Tina Witt might have been a horrible human being, but she was not wrong on that particular point.

“For another, he was a decent guy. And not just to look at. He never once treated me like his piece-of-shit brother and everyone else did. Even when he arrested me that one time, he put my head in the car real gentle like.” Her hard-lined face had gone dreamy.

“He’s a good guy. Good-looking too,” I prompted.

“You ain’t wrong there. Given how much I avoid cops in general, you know the guy’s gotta be hot if I don’t run in the opposite direction at the grocery store even with chipped turkey I ain’t paid for stuffed in my bra. Bet he’s got a huge dick too,” she said wistfully.

Great. Now I was thinking about Nash and his incredible morning erections and how I might never get to experience one again. “Back to Duncan,” I said desperately.

Tina waved a dismissive hand. “Oh, he just had a medium-sized one. Didn’t really know how to use it. He was kind of a poker instead of a thruster, if you know what I mean.”

I did not. My face must have said as much because Tina stood and began a lewd thrusting demonstration with the cigarette dangling from her mouth.

“Do you think Anthony Hugo would help hide his son?” I asked, interrupting the show.

Tina snorted and sat back down. “Are you shittin’ me? After as bad as Dunc fucked up?”

“Parents forgive all kinds of mistakes,” I pointed out. Case in point, Tina’s own parents.
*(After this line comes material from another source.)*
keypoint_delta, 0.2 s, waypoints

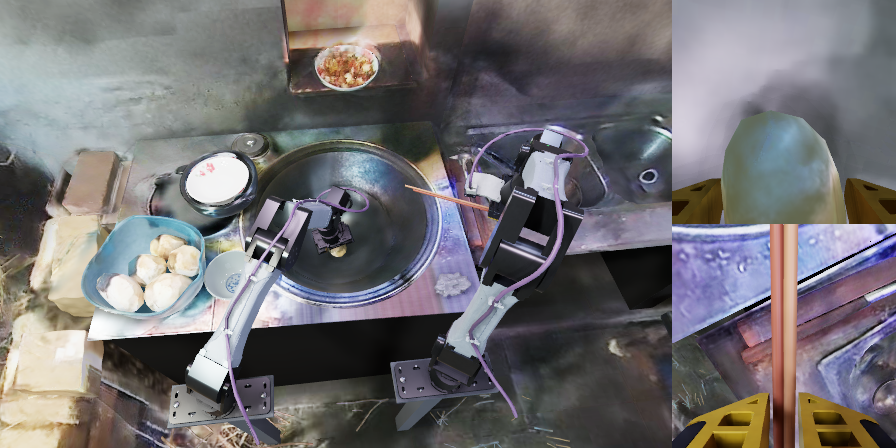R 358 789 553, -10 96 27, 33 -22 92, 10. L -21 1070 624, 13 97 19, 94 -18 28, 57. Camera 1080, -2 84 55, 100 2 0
Tina shook her head. “Not Anthony Hugo. Dunc came home all pissed off and freaked out. Told me he tried to take out a cop and it didn’t go as planned. I was layin’ into him good when two of Anthony’s goons showed up to bring Dunc in for a ‘chat.’ And I was there when he dragged his ass home beat to hell and bloody.”

“What happened during that chat?”

“Oh, you know. Screaming. Humiliation. Threats. Anthony was pissed off that Dunc had brought ‘unwanted attention’ to their business. Dunc said his dad called him names, roughed him up. Which was a real slap in the face, pun intended. Word is Anthony hasn’t gotten his hands dirty roughing up anybody in a long time. He’s got guys for that. But he made an exception for Dunc.”

“How did Duncan feel about that?”

She looked at me like I was stupid. “He felt it moved their relationship into a healthier place. How the hell do you think he felt about it?”

“So you don’t think there’s any way that Duncan’s dad would have helped him go to ground?” I pressed.

“I’d be surprised if the old man isn’t hunting for him to take him out before the cops find him,” she said.